Ele, que só era Pai antes da Palavra, também queria ser essencialmente Pai para conosco, para que o seu amor por nós fosse um com o amor eterno com que votou no Filho. Então toda a intensidade e energia desse amor se derramou sobre os homens, e fomos cercados pelo fervor do ímpeto de seu coração paterno. Imediatamente nos tornamos objeto de um amor infinitamente rico, cheio de solicitude e generosidade, cheio de força e ternura. A partir do momento em que o Pai levantou a imagem da humanidade reunida em Cristo entre ele e o Filho, ele se ligou a nós para sempre no seu coração paterno e não pode mais tirar de nós o olhar que dirige ao Filho. Ele não poderia ter nos feito penetrar mais profundamente em seu pensamento e em seu coração, nem nos ter dado maior valor em seus olhos, do que olhando para nós apenas através de seu Filho amado.

Os primeiros cristãos compreenderam que grande privilégio tinham em poder voltar-se para Deus como Pai; e grande foi o entusiasmo que acompanhou o grito: «Aba, Pai! " Mas como não evocar outro entusiasmo, o anterior, nomeadamente o entusiasmo divino! Dificilmente ousamos expressar em linguagem humana e com imagens terrenas aquele primeiro grito que se juntou à riqueza da vida trinitária, com um transbordamento de alegria divina para o exterior, aquele grito do Pai: «Meus filhos! Meus filhos em meu filho! " O Pai foi, de fato, o primeiro a se alegrar, a exultar com a nova paternidade que ele queria despertar; e a alegria dos primeiros cristãos era apenas o eco de sua alegria celestial, um eco que, embora vibrante, era apenas uma resposta muito débil à intenção primordial do Pai de ser nosso Pai.

Diante daquele olhar paternal completamente novo que contemplava os homens em Cristo, a humanidade não formava um todo indistinto, como se o amor do Pai se dirigisse simplesmente aos homens em geral. Sem dúvida, esse olhar abarcou toda a história do mundo e toda a obra da salvação, mas também se estendeu a cada homem em particular. São Paulo diz-nos que nesse olhar primordial o Pai "nos escolheu". Seu amor foi dirigido a cada um de nós pessoalmente; ela se apoiava, de certa forma, em cada homem para torná-lo, individualmente, um filho. A escolha não indica aqui que o Pai tomou uns para excluir outros, porque esta escolha dizia respeito a todos os homens, mas significa que o Pai considerava cada um nas suas características pessoais e tinha por cada um um amor particular, distinto do amor que dirigia aos outros. . A partir desse momento, o seu coração paterno doou-se a cada um com uma predileção cheia de solicitude, que se adaptou às diferentes pessoas que quis criar. Cada um foi escolhido por ele como se fosse o único, com o mesmo ardor de amor, como se não estivesse rodeado por uma multidão de companheiros. E a cada vez a escolha partia das profundezas de um amor insondável.

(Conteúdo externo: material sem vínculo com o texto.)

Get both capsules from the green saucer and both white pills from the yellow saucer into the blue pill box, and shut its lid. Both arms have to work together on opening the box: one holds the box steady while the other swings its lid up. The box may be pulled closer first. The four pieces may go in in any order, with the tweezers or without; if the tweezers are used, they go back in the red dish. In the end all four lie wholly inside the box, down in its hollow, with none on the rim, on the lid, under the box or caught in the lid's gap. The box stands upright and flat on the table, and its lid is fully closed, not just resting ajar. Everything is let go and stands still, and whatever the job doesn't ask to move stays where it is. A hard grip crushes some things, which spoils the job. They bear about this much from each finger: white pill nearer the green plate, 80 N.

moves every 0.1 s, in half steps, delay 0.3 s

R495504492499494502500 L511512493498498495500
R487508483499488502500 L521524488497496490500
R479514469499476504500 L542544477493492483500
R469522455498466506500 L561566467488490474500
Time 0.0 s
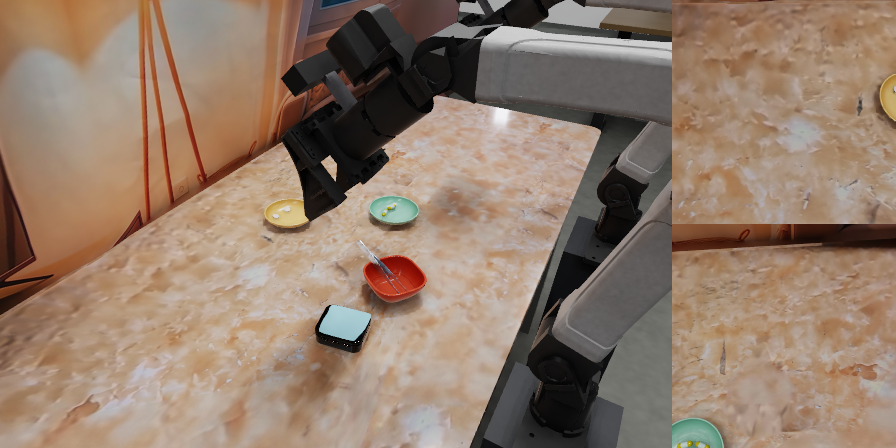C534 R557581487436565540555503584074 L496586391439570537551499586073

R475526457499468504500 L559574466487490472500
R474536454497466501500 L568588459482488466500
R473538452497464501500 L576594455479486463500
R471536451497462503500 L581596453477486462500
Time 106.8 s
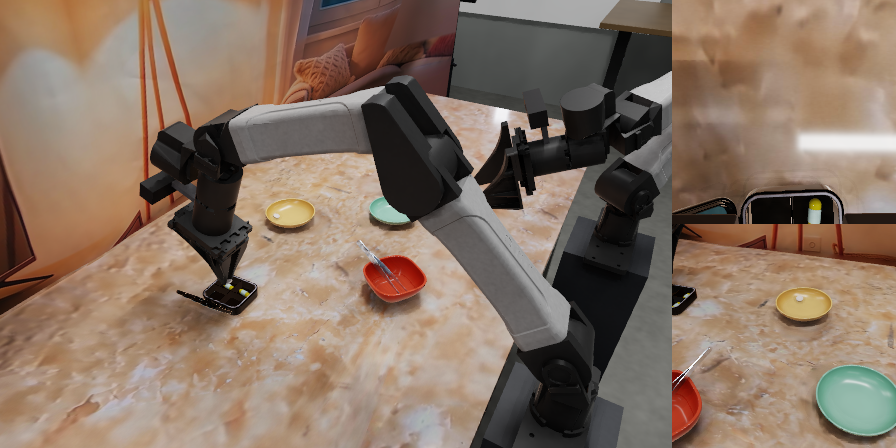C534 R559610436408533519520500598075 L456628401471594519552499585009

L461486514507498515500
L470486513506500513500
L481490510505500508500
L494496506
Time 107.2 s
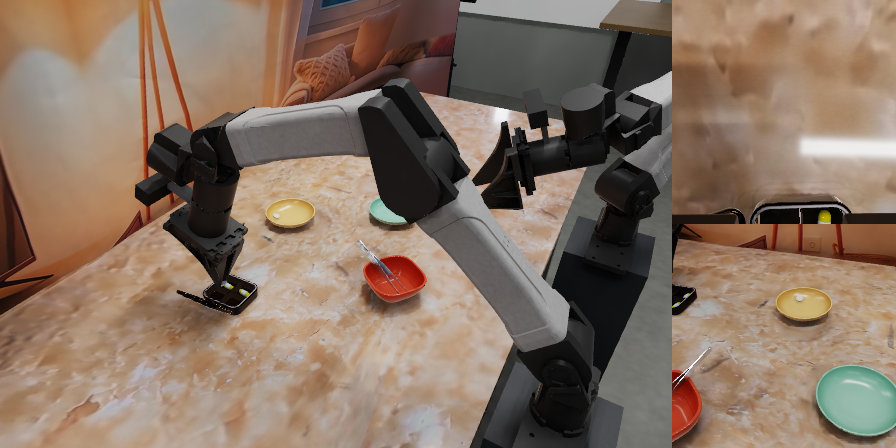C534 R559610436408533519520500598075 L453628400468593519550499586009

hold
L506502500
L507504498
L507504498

Certamente, esta escolha foi totalmente gratuita e dirigida a cada um, não em virtude dos seus méritos futuros, mas em razão da pura generosidade do Pai. O Pai não devia nada a ninguém; ele foi o autor de tudo, aquele que fez uma humanidade ainda inexistente surgir em uma imagem diante de seus olhos. São Paulo insiste que o Pai formulou seu grande plano de acordo com sua própria boa vontade, de acordo com sua própria vontade. Ele se inspirava apenas em si mesmo e sua decisão dependia apenas dele. Mais impressionante, portanto, é a sua decisão de nos tornar seus filhos, ligando-se definitivamente a nós com um amor paterno irrevogável. Quando falamos do "bom prazer" de um soberano, sugerimos uma liberdade que também pode degenerar em jogo e se entregar a fantasias pelas quais outros pagam sem nenhum dano a si mesmo. Em sua soberania absoluta, o Pai não usou seu poder como um jogo; em sua livre intenção, ele comprometeu seu coração paternal. Seu bom prazer o fez consistir em total benevolência, em deleitar-se em suas criaturas, conferindo-lhes a posição de filhos; assim como ele queria colocar sua onipotência exclusivamente em seu amor.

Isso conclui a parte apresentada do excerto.